数々の人気番組を手がけてきた放送作家・たむらようこさん。20年前に従業員が女性だけの放送作家オフィスを設立して、男社会のテレビ業界に一石を投じ続けてきたたむらさんが、テレビではたらく女たちのリアルをありのままにお伝えします。
「お母さんの家庭料理が文句なくうまいとは思わない。失敗マルコゲハンバーグもあれば、うっすい味噌汁のときもある。魚が生焼けだったり、弁当箱の蓋を開けたら、ツーン食えん! ということもある。『お母さん』に象徴される家庭料理に過剰な期待をするのが重いし、時代遅れ……云々(うんぬん)」
その日も彼女は、絶好調で飛ばしまくっていた。我が愛しの「自称クソフェミ」津田環プロデューサー(「テレビ業界も賢く物申せる女ほど、冷や飯を食わされる?」参照)。物申している相手は、ファミリーマートの総菜シリーズ「お母さん食堂」。
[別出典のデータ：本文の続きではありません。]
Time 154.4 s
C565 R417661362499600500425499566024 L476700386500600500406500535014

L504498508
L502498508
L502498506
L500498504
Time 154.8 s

折しも女子高生3人が「お母さん=料理という役割の押し付けを助長している」として、ファミリーマートを相手に「お母さん食堂」の名称変更を求める署名活動をしたことが話題になった直後だった(*)。
「お母さん=料理」じゃない。我が家のシェフはパパ
そうだそうだ、「お母さん=料理」じゃない。思い起こせば8年ほど前。私は『ママモコモてれび』(日本テレビ系列)という番組のロケ現場に、4歳の息子と一緒にいた。私が番組の構成をしていて、息子は(子役さんが足りず)出演していたからだ。
その場にいたのは洋食で有名な「たいめいけん」の茂出木浩司シェフ。あの焦げたハンバーグ並みに日焼けして真っ黒な人だ。しかし、ちょい悪風の見た目とは裏腹に、とても優しい人で、息子をリラックスさせようと話しかけてくれた。
「お母さんの料理は何がおいしいですか?」
息子はキョトンとして「パパ」と答えた。息子よ、それでは「お母さんの料理 is パパ」ということになってしまう……。
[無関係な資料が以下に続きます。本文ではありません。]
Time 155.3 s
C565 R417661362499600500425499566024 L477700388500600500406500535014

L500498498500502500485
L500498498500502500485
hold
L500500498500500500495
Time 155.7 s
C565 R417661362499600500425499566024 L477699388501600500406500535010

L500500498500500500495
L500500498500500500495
茂出木シェフもキョトンとして、もう一度聞いてくれた。
「お母さんの料理は何が一番おいしいですか? 」
息子は変なことを聞く大人もいるもんだ、みたいに笑いながら答えた。「お料理はパパでしょ!」。現場にびみょ~な空気が流れた。そう、我が家のメインシェフはパパだ。
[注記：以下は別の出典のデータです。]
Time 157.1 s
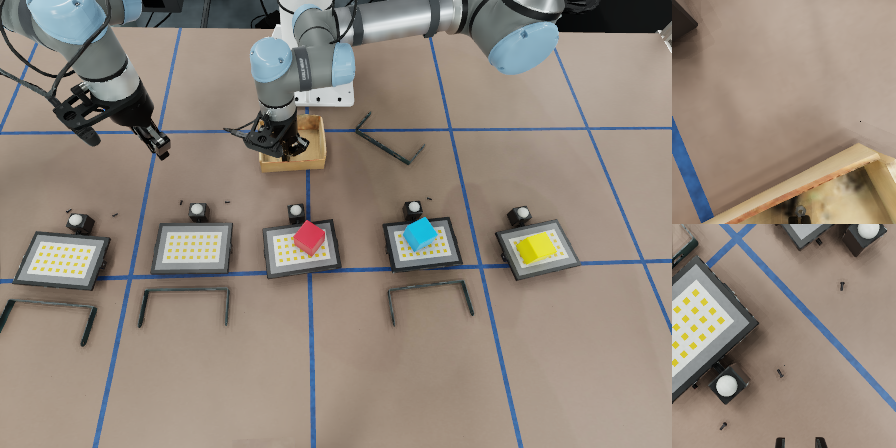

こんにちは、たむらようこです。コラム「テレビではたらく女たち」、今回のテーマは、ファミマ「お母さん食堂」のキャラクターである香取慎吾さん扮(ふん)する慎吾母と、2000年ごろに「おっはー」のあいさつで人気を博した慎吾ママ、2つのキャラクターについて。両者を比較することで、私たちが歩んできた仕事人生20年が無駄ではなかった、と思える……予定である。